In my own experience-which I am loath to go into in great detail-I can be faulted for a lot of things during my dating years. (Not to mention all the stuff I’m responsible for as a man, from the Spanish Inquisition to self-service gas pumps.) And there are a handful of women I’d like to seriously apologize to. But at the same time, I can’t recount the number of times I didn’t make the cut with a woman who was looking for a brighter star.
My favorite experience here concerns a woman known for her wit and power mating. One snowy New Year’s Eve, I found myself sitting across from her in a nightclub. And at 3 in the morning-_fueled by who-knows-what substances -I turned to her best friend and said, “You know … Denise really is kind of cute.” (O.K., in broad daylight, it’s a lame line-I admit it.) Upon hearing this, however, the best friend-a woman who had introduced the two of us-seemed to become instantly sober and stern. “Don’t even think about it,” she said. I thought she was kidding. “Why not?” I smiled. The answer was swift and demeaning: “Because you’re nobody.”
Call it Social Darwinism. Or elitism. Or power dating. But it exists. Everyone has rules of eligibility. (And please, I’m not feeling sorry for myself here. If I wanted to do that, I’d join the Sierra Club.)
In truth, I have no idea whether it would’ve worked out with this woman or not. But her friend was right-she didn’t give me a chance. Ultimately, I decided, it was her problem, and her loss, not mine. She’s still single.
In the end, I don’t disagree with many of the points made by both Maureen Dowd and Sylvia Anne Hewlett. Women have different biological imperatives. Too many corporations still quietly penalize women for motherhood. The sacrifices that professional women who have children are forced to make are awful and heart-wrenching. The concept of “having it all” might have been as trustworthy as a stock-market recommendation from an analyst at Merrill Lynch. And yes, men can have babies at 71, while women can’t. (Although I’ve got to be honest here: As a father, I find this creepy, narcissistic, selfish and unfair to the legacy offspring they sire.)

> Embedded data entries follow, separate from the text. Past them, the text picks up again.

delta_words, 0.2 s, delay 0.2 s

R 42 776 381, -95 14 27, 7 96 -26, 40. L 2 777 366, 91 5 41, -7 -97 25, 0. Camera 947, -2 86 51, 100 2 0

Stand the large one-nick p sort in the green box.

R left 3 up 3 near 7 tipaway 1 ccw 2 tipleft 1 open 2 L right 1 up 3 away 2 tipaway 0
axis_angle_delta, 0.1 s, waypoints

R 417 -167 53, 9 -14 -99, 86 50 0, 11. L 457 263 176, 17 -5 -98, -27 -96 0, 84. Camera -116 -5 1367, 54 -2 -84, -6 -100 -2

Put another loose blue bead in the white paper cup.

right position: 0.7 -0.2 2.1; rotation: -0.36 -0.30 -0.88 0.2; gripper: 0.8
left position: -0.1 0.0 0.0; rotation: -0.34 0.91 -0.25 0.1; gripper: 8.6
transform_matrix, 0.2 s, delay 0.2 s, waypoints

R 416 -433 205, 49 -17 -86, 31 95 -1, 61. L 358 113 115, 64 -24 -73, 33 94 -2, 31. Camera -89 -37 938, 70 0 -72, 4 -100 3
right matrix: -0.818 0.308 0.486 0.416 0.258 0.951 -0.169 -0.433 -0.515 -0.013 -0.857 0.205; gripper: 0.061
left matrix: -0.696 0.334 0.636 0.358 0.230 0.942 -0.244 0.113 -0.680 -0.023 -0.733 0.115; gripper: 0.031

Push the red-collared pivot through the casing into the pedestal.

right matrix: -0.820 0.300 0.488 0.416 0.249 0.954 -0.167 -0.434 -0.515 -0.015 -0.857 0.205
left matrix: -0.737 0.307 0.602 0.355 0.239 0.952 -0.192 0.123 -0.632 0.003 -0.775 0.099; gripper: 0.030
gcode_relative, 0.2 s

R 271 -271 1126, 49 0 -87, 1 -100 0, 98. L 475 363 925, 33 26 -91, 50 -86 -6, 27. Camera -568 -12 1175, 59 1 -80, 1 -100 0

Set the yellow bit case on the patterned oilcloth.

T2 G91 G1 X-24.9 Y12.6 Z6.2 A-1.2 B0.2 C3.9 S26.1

At the same time, however, it does sort of rankle that, in terms of delayed and ultimately impossible motherhood, women are portrayed by Ms. Dowd as victims of male domination and not as complicit in the deal. I mean, not to put too fine a point on it, but the biological clock has been ticking-loudly-in the media for almost 20 years. Is this really news to anyone? Talk about clichés: Didn’t Roy Lichtenstein paint his famous Pop-art canvas-the one with the comic-book blonde crying out, “I can’t believe I forgot to have children”-in 1971?
Call me cynical-or perhaps a cynical romantic-but I believe that for every one of us, male or female, there are a variety of different people we could marry. Some might be richer, some might be less successful, some might be better-or worse-in bed.
I always thought that tough, smart, accomplished women were sexy. So I married one, who was more successful and earning more money than I was when we started dating.
As the ultimate cynical romantic, the late Billy Wilder, put in the mouth of Joe E. Brown at the end of Some Like It Hot : “Nobody’s perfect.”
But in New York, men really do find successful women hot.